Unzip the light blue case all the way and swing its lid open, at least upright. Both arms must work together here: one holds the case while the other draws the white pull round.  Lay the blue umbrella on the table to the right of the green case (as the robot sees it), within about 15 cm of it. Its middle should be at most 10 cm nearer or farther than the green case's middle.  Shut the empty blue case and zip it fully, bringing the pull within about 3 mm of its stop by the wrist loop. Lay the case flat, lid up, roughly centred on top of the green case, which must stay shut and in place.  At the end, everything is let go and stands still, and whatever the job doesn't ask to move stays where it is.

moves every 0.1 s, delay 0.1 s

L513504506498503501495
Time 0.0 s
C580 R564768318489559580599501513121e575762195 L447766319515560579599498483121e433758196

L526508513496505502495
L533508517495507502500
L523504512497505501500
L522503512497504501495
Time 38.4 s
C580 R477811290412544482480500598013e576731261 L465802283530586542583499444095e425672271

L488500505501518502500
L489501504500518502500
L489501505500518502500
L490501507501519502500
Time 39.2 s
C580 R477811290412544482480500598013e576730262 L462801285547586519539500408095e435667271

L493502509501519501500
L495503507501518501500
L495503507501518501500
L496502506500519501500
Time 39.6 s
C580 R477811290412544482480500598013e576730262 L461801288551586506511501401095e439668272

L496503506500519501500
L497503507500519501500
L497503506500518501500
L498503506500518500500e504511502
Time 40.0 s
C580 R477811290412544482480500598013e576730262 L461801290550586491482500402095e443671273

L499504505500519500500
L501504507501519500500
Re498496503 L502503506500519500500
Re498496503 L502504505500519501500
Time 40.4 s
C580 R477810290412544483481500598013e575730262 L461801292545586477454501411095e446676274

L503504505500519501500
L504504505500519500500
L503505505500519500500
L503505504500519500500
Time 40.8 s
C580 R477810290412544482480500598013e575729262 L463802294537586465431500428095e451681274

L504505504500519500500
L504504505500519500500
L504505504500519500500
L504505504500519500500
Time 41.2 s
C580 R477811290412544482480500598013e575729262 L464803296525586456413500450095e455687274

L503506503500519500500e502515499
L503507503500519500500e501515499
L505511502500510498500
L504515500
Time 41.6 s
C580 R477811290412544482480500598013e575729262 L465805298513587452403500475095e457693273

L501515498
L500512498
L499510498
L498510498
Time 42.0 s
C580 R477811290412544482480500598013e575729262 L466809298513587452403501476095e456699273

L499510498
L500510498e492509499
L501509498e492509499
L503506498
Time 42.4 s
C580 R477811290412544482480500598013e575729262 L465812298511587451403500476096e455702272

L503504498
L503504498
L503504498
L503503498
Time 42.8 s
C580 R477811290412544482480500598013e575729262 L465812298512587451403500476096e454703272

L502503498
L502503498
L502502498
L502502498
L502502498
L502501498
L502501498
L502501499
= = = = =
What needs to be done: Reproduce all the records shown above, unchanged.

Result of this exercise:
Unzip the light blue case all the way and swing its lid open, at least upright. Both arms must work together here: one holds the case while the other draws the white pull round.  Lay the blue umbrella on the table to the right of the green case (as the robot sees it), within about 15 cm of it. Its middle should be at most 10 cm nearer or farther than the green case's middle.  Shut the empty blue case and zip it fully, bringing the pull within about 3 mm of its stop by the wrist loop. Lay the case flat, lid up, roughly centred on top of the green case, which must stay shut and in place.  At the end, everything is let go and stands still, and whatever the job doesn't ask to move stays where it is.

moves every 0.1 s, delay 0.1 s

L513504506498503501495
Time 0.0 s
C580 R564768318489559580599501513121e575762195 L447766319515560579599498483121e433758196

L526508513496505502495
L533508517495507502500
L523504512497505501500
L522503512497504501495
Time 38.4 s
C580 R477811290412544482480500598013e576731261 L465802283530586542583499444095e425672271

L488500505501518502500
L489501504500518502500
L489501505500518502500
L490501507501519502500
Time 39.2 s
C580 R477811290412544482480500598013e576730262 L462801285547586519539500408095e435667271

L493502509501519501500
L495503507501518501500
L495503507501518501500
L496502506500519501500
Time 39.6 s
C580 R477811290412544482480500598013e576730262 L461801288551586506511501401095e439668272

L496503506500519501500
L497503507500519501500
L497503506500518501500
L498503506500518500500e504511502
Time 40.0 s
C580 R477811290412544482480500598013e576730262 L461801290550586491482500402095e443671273

L499504505500519500500
L501504507501519500500
Re498496503 L502503506500519500500
Re498496503 L502504505500519501500
Time 40.4 s
C580 R477810290412544483481500598013e575730262 L461801292545586477454501411095e446676274

L503504505500519501500
L504504505500519500500
L503505505500519500500
L503505504500519500500
Time 40.8 s
C580 R477810290412544482480500598013e575729262 L463802294537586465431500428095e451681274

L504505504500519500500
L504504505500519500500
L504505504500519500500
L504505504500519500500
Time 41.2 s
C580 R477811290412544482480500598013e575729262 L464803296525586456413500450095e455687274

L503506503500519500500e502515499
L503507503500519500500e501515499
L505511502500510498500
L504515500
Time 41.6 s
C580 R477811290412544482480500598013e575729262 L465805298513587452403500475095e457693273

L501515498
L500512498
L499510498
L498510498
Time 42.0 s
C580 R477811290412544482480500598013e575729262 L466809298513587452403501476095e456699273

L499510498
L500510498e492509499
L501509498e492509499
L503506498
Time 42.4 s
C580 R477811290412544482480500598013e575729262 L465812298511587451403500476096e455702272

L503504498
L503504498
L503504498
L503503498
Time 42.8 s
C580 R477811290412544482480500598013e575729262 L465812298512587451403500476096e454703272

L502503498
L502503498
L502502498
L502502498
L502502498
L502501498
L502501498
L502501499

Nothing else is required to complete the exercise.